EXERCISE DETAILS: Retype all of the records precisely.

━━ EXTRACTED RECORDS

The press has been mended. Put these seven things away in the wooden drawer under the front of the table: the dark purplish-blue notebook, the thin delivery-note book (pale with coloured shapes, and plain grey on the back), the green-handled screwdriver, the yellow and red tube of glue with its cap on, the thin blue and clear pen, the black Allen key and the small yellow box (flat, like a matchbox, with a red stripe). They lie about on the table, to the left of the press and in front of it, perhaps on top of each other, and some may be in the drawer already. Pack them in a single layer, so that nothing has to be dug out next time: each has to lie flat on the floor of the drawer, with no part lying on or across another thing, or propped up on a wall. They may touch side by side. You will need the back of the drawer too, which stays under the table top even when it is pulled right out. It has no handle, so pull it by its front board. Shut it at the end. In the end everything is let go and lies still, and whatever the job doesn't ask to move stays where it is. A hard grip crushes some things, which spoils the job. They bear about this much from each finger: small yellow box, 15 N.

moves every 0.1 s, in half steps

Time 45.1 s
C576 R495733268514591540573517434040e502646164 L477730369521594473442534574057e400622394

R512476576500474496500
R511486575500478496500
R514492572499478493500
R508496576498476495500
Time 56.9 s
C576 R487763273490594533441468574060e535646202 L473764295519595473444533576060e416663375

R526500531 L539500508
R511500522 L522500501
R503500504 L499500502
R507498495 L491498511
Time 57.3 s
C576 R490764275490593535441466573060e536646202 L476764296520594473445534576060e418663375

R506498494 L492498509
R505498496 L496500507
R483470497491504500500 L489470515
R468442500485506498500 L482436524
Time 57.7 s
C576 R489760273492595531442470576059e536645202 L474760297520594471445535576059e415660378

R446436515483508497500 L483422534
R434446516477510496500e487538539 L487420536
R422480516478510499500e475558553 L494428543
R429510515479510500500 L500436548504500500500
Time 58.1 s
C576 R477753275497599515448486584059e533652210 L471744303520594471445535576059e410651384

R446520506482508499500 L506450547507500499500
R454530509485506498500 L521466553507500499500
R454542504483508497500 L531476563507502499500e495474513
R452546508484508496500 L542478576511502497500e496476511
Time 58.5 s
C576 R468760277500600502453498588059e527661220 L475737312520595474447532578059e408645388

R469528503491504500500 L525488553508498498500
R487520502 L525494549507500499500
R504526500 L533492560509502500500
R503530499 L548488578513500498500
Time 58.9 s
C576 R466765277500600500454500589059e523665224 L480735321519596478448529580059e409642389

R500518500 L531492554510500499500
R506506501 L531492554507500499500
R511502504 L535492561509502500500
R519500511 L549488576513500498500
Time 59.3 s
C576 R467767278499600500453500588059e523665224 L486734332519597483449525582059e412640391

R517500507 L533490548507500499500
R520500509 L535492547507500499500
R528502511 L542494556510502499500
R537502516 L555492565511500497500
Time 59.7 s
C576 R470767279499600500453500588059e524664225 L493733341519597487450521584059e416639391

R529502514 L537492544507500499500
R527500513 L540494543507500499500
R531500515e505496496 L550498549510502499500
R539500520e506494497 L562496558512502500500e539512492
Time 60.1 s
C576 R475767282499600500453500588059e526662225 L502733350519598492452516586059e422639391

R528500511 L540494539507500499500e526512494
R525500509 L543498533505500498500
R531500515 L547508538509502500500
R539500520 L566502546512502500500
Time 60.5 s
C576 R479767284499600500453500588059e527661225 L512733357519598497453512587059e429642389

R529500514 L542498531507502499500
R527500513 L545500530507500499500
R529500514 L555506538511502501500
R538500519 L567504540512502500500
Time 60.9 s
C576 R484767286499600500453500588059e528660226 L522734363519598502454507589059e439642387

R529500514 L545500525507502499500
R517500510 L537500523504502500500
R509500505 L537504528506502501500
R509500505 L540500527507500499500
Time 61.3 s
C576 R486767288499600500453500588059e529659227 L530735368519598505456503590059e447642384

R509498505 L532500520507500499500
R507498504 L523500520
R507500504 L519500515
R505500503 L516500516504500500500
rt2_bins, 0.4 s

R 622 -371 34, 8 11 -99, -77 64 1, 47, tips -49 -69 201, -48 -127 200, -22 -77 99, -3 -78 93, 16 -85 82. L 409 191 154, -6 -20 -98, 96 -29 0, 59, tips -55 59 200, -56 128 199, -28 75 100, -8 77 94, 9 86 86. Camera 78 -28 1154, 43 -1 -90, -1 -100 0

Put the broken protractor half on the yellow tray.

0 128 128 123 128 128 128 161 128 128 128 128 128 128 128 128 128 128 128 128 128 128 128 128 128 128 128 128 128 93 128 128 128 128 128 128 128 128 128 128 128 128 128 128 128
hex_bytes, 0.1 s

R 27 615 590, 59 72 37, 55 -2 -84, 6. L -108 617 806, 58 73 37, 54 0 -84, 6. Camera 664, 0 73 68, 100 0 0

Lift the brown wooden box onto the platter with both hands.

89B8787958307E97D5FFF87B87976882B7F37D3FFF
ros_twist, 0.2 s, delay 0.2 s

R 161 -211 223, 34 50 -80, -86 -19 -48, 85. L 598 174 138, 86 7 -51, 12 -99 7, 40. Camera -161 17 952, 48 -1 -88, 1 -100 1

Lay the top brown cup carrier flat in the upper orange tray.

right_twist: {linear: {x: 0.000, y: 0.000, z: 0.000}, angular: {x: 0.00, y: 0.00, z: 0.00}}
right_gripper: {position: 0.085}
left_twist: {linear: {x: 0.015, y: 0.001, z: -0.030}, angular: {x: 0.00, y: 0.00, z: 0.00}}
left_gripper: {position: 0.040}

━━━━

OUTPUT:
The press has been mended. Put these seven things away in the wooden drawer under the front of the table: the dark purplish-blue notebook, the thin delivery-note book (pale with coloured shapes, and plain grey on the back), the green-handled screwdriver, the yellow and red tube of glue with its cap on, the thin blue and clear pen, the black Allen key and the small yellow box (flat, like a matchbox, with a red stripe). They lie about on the table, to the left of the press and in front of it, perhaps on top of each other, and some may be in the drawer already. Pack them in a single layer, so that nothing has to be dug out next time: each has to lie flat on the floor of the drawer, with no part lying on or across another thing, or propped up on a wall. They may touch side by side. You will need the back of the drawer too, which stays under the table top even when it is pulled right out. It has no handle, so pull it by its front board. Shut it at the end. In the end everything is let go and lies still, and whatever the job doesn't ask to move stays where it is. A hard grip crushes some things, which spoils the job. They bear about this much from each finger: small yellow box, 15 N.

moves every 0.1 s, in half steps

Time 45.1 s
C576 R495733268514591540573517434040e502646164 L477730369521594473442534574057e400622394

R512476576500474496500
R511486575500478496500
R514492572499478493500
R508496576498476495500
Time 56.9 s
C576 R487763273490594533441468574060e535646202 L473764295519595473444533576060e416663375

R526500531 L539500508
R511500522 L522500501
R503500504 L499500502
R507498495 L491498511
Time 57.3 s
C576 R490764275490593535441466573060e536646202 L476764296520594473445534576060e418663375

R506498494 L492498509
R505498496 L496500507
R483470497491504500500 L489470515
R468442500485506498500 L482436524
Time 57.7 s
C576 R489760273492595531442470576059e536645202 L474760297520594471445535576059e415660378

R446436515483508497500 L483422534
R434446516477510496500e487538539 L487420536
R422480516478510499500e475558553 L494428543
R429510515479510500500 L500436548504500500500
Time 58.1 s
C576 R477753275497599515448486584059e533652210 L471744303520594471445535576059e410651384

R446520506482508499500 L506450547507500499500
R454530509485506498500 L521466553507500499500
R454542504483508497500 L531476563507502499500e495474513
R452546508484508496500 L542478576511502497500e496476511
Time 58.5 s
C576 R468760277500600502453498588059e527661220 L475737312520595474447532578059e408645388

R469528503491504500500 L525488553508498498500
R487520502 L525494549507500499500
R504526500 L533492560509502500500
R503530499 L548488578513500498500
Time 58.9 s
C576 R466765277500600500454500589059e523665224 L480735321519596478448529580059e409642389

R500518500 L531492554510500499500
R506506501 L531492554507500499500
R511502504 L535492561509502500500
R519500511 L549488576513500498500
Time 59.3 s
C576 R467767278499600500453500588059e523665224 L486734332519597483449525582059e412640391

R517500507 L533490548507500499500
R520500509 L535492547507500499500
R528502511 L542494556510502499500
R537502516 L555492565511500497500
Time 59.7 s
C576 R470767279499600500453500588059e524664225 L493733341519597487450521584059e416639391

R529502514 L537492544507500499500
R527500513 L540494543507500499500
R531500515e505496496 L550498549510502499500
R539500520e506494497 L562496558512502500500e539512492
Time 60.1 s
C576 R475767282499600500453500588059e526662225 L502733350519598492452516586059e422639391

R528500511 L540494539507500499500e526512494
R525500509 L543498533505500498500
R531500515 L547508538509502500500
R539500520 L566502546512502500500
Time 60.5 s
C576 R479767284499600500453500588059e527661225 L512733357519598497453512587059e429642389

R529500514 L542498531507502499500
R527500513 L545500530507500499500
R529500514 L555506538511502501500
R538500519 L567504540512502500500
Time 60.9 s
C576 R484767286499600500453500588059e528660226 L522734363519598502454507589059e439642387

R529500514 L545500525507502499500
R517500510 L537500523504502500500
R509500505 L537504528506502501500
R509500505 L540500527507500499500
Time 61.3 s
C576 R486767288499600500453500588059e529659227 L530735368519598505456503590059e447642384

R509498505 L532500520507500499500
R507498504 L523500520
R507500504 L519500515
R505500503 L516500516504500500500
rt2_bins, 0.4 s

R 622 -371 34, 8 11 -99, -77 64 1, 47, tips -49 -69 201, -48 -127 200, -22 -77 99, -3 -78 93, 16 -85 82. L 409 191 154, -6 -20 -98, 96 -29 0, 59, tips -55 59 200, -56 128 199, -28 75 100, -8 77 94, 9 86 86. Camera 78 -28 1154, 43 -1 -90, -1 -100 0

Put the broken protractor half on the yellow tray.

0 128 128 123 128 128 128 161 128 128 128 128 128 128 128 128 128 128 128 128 128 128 128 128 128 128 128 128 128 93 128 128 128 128 128 128 128 128 128 128 128 128 128 128 128
hex_bytes, 0.1 s

R 27 615 590, 59 72 37, 55 -2 -84, 6. L -108 617 806, 58 73 37, 54 0 -84, 6. Camera 664, 0 73 68, 100 0 0

Lift the brown wooden box onto the platter with both hands.

89B8787958307E97D5FFF87B87976882B7F37D3FFF
ros_twist, 0.2 s, delay 0.2 s

R 161 -211 223, 34 50 -80, -86 -19 -48, 85. L 598 174 138, 86 7 -51, 12 -99 7, 40. Camera -161 17 952, 48 -1 -88, 1 -100 1

Lay the top brown cup carrier flat in the upper orange tray.

right_twist: {linear: {x: 0.000, y: 0.000, z: 0.000}, angular: {x: 0.00, y: 0.00, z: 0.00}}
right_gripper: {position: 0.085}
left_twist: {linear: {x: 0.015, y: 0.001, z: -0.030}, angular: {x: 0.00, y: 0.00, z: 0.00}}
left_gripper: {position: 0.040}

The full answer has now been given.